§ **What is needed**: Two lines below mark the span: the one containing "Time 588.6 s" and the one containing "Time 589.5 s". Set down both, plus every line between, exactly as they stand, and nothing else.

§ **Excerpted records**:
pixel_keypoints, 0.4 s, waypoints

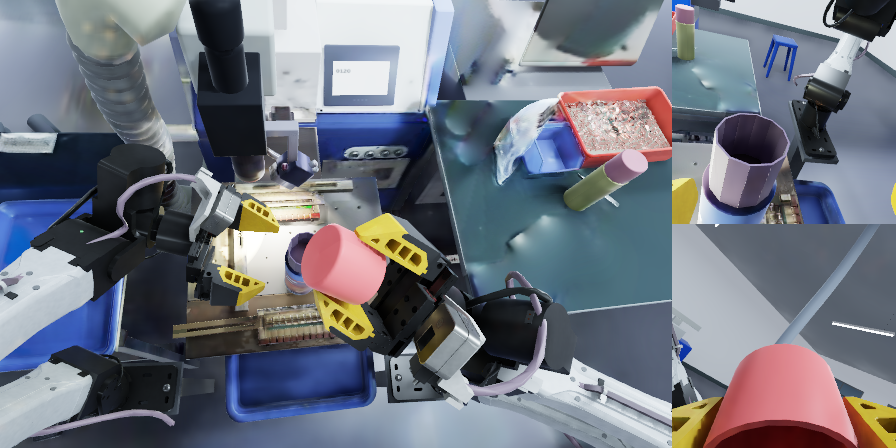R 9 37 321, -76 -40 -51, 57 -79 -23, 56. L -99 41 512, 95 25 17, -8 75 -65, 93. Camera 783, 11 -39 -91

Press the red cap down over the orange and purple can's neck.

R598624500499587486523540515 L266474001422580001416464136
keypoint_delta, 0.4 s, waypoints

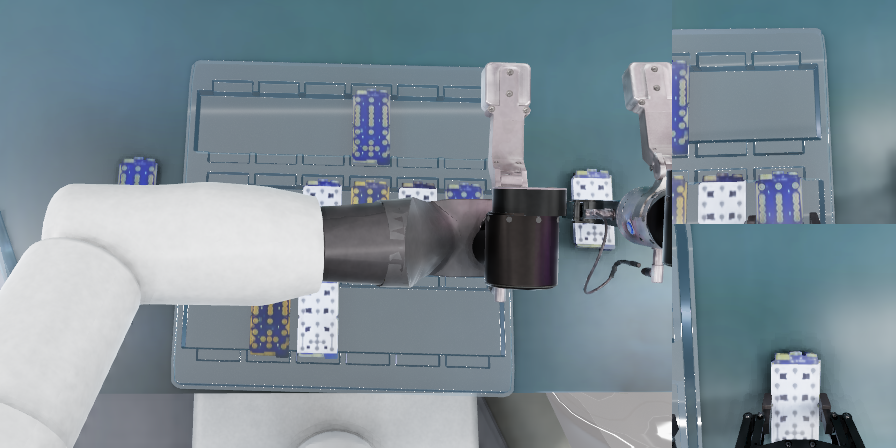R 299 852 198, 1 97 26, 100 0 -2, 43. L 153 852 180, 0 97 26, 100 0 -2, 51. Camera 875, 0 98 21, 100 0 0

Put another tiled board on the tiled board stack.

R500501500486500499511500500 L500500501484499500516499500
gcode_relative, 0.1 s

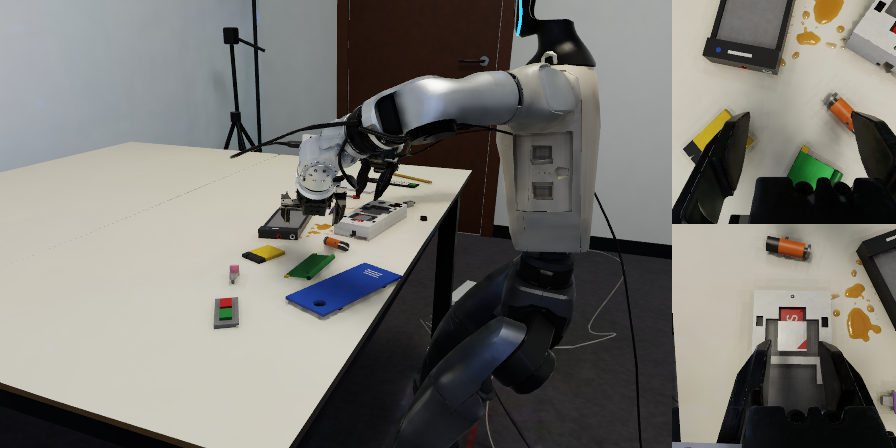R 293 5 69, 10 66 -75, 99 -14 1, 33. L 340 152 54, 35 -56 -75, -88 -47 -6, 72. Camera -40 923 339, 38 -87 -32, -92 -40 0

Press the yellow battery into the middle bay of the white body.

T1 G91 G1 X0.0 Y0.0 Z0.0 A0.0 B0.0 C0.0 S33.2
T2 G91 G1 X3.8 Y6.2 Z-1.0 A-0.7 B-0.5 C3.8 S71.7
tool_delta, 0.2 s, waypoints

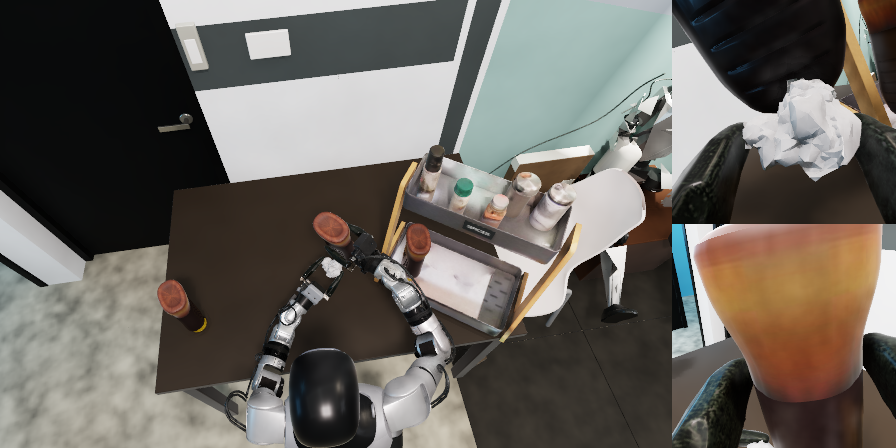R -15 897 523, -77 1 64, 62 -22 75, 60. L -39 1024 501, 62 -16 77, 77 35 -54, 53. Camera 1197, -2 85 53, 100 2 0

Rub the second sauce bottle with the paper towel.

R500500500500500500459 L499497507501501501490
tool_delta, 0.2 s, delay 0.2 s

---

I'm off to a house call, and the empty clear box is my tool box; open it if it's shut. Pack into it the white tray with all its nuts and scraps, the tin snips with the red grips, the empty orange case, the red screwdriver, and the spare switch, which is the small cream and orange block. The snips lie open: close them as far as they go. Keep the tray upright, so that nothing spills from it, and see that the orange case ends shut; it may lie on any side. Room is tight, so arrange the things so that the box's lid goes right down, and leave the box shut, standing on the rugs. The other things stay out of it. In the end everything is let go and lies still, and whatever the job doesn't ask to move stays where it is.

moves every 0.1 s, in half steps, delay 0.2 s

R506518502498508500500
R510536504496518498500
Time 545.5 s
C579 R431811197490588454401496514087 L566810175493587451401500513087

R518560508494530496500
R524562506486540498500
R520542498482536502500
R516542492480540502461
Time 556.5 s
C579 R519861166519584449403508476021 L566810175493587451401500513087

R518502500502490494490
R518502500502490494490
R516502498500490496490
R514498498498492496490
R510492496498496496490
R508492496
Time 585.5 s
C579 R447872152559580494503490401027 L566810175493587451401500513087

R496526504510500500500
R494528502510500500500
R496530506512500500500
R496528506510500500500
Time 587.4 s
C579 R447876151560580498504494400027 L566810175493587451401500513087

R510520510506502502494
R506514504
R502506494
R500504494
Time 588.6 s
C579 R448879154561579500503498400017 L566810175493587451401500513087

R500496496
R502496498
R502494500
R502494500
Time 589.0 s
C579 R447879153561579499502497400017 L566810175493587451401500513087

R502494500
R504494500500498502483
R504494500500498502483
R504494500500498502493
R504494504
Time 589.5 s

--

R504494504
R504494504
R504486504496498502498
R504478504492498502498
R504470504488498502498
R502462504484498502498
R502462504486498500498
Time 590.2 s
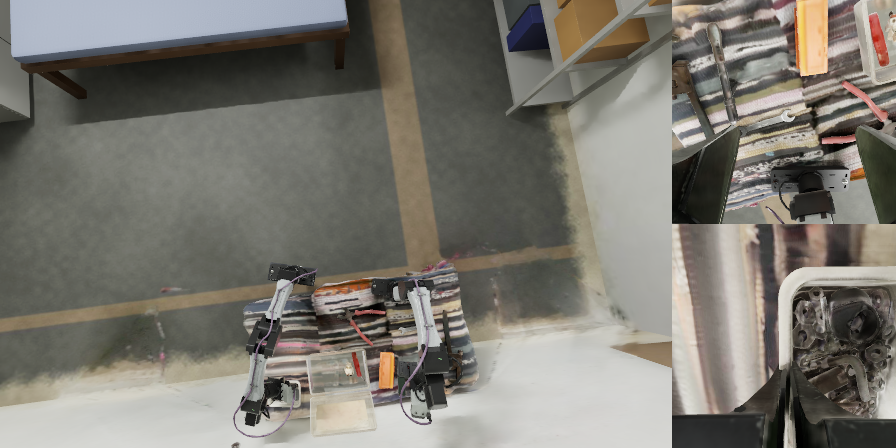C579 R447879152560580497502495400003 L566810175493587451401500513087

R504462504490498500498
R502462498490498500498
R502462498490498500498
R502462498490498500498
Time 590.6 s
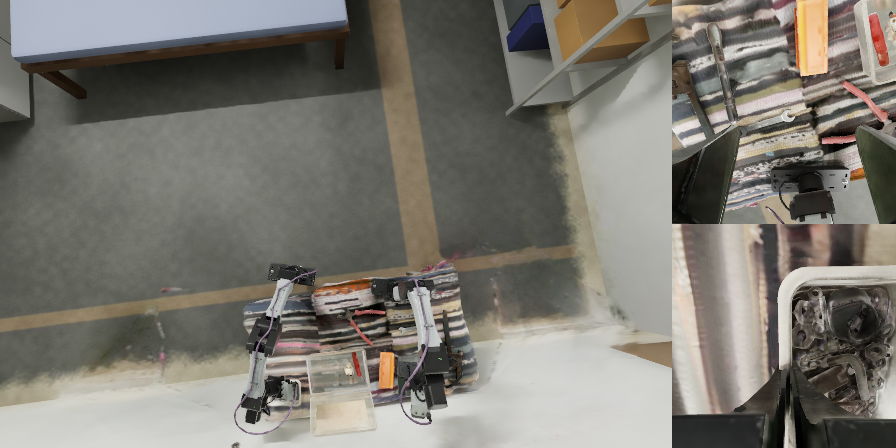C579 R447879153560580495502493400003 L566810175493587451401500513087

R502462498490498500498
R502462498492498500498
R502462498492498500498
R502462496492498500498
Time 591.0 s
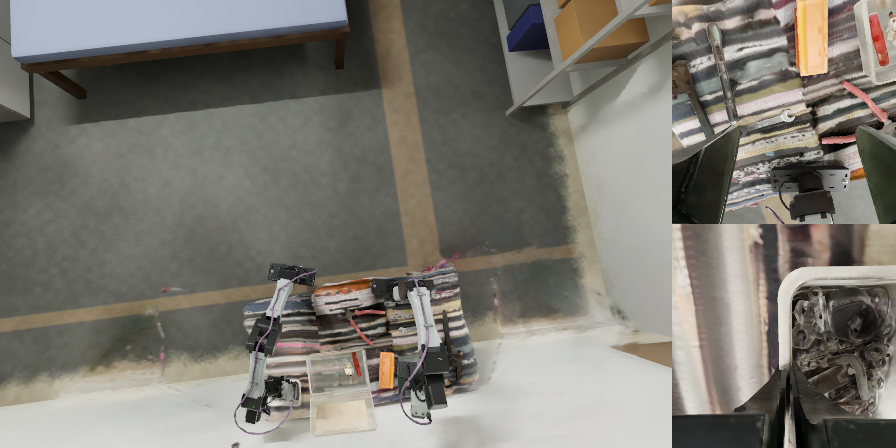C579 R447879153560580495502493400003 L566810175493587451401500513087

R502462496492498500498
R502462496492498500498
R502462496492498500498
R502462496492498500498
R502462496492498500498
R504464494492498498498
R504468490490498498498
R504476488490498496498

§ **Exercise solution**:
Time 588.6 s
C579 R448879154561579500503498400017 L566810175493587451401500513087

R500496496
R502496498
R502494500
R502494500
Time 589.0 s
C579 R447879153561579499502497400017 L566810175493587451401500513087

R502494500
R504494500500498502483
R504494500500498502483
R504494500500498502493
R504494504
Time 589.5 s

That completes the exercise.